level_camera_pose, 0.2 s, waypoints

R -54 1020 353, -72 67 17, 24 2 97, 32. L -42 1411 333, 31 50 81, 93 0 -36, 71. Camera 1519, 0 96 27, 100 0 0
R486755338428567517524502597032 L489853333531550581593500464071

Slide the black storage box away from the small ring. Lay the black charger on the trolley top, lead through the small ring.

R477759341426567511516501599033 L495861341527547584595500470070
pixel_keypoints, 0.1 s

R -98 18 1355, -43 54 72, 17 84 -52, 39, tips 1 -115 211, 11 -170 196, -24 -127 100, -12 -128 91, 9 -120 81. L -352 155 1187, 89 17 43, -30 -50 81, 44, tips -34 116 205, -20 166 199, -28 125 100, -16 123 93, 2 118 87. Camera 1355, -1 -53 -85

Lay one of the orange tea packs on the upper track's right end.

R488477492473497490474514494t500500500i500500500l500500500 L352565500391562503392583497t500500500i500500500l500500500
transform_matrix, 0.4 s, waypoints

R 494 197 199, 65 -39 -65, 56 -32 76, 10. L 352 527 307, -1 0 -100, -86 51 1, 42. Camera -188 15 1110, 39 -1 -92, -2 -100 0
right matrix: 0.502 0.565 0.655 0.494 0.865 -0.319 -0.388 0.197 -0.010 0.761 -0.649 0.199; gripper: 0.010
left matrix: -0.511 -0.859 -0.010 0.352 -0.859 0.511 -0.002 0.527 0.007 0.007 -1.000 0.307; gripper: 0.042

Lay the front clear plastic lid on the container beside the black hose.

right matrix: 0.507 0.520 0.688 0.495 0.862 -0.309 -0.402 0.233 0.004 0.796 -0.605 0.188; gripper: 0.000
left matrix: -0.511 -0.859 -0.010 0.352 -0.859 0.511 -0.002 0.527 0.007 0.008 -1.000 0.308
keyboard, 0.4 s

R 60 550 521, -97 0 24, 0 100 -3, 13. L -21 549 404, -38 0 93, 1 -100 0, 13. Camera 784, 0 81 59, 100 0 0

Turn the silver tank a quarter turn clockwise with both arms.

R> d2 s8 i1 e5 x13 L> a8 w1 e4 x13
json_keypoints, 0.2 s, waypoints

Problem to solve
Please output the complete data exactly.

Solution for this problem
level_camera_pose, 0.2 s, waypoints

R -54 1020 353, -72 67 17, 24 2 97, 32. L -42 1411 333, 31 50 81, 93 0 -36, 71. Camera 1519, 0 96 27, 100 0 0
R486755338428567517524502597032 L489853333531550581593500464071

Slide the black storage box away from the small ring. Lay the black charger on the trolley top, lead through the small ring.

R477759341426567511516501599033 L495861341527547584595500470070
pixel_keypoints, 0.1 s

R -98 18 1355, -43 54 72, 17 84 -52, 39, tips 1 -115 211, 11 -170 196, -24 -127 100, -12 -128 91, 9 -120 81. L -352 155 1187, 89 17 43, -30 -50 81, 44, tips -34 116 205, -20 166 199, -28 125 100, -16 123 93, 2 118 87. Camera 1355, -1 -53 -85

Lay one of the orange tea packs on the upper track's right end.

R488477492473497490474514494t500500500i500500500l500500500 L352565500391562503392583497t500500500i500500500l500500500
transform_matrix, 0.4 s, waypoints

R 494 197 199, 65 -39 -65, 56 -32 76, 10. L 352 527 307, -1 0 -100, -86 51 1, 42. Camera -188 15 1110, 39 -1 -92, -2 -100 0
right matrix: 0.502 0.565 0.655 0.494 0.865 -0.319 -0.388 0.197 -0.010 0.761 -0.649 0.199; gripper: 0.010
left matrix: -0.511 -0.859 -0.010 0.352 -0.859 0.511 -0.002 0.527 0.007 0.007 -1.000 0.307; gripper: 0.042

Lay the front clear plastic lid on the container beside the black hose.

right matrix: 0.507 0.520 0.688 0.495 0.862 -0.309 -0.402 0.233 0.004 0.796 -0.605 0.188; gripper: 0.000
left matrix: -0.511 -0.859 -0.010 0.352 -0.859 0.511 -0.002 0.527 0.007 0.008 -1.000 0.308
keyboard, 0.4 s

R 60 550 521, -97 0 24, 0 100 -3, 13. L -21 549 404, -38 0 93, 1 -100 0, 13. Camera 784, 0 81 59, 100 0 0

Turn the silver tank a quarter turn clockwise with both arms.

R> d2 s8 i1 e5 x13 L> a8 w1 e4 x13
json_keypoints, 0.2 s, waypoints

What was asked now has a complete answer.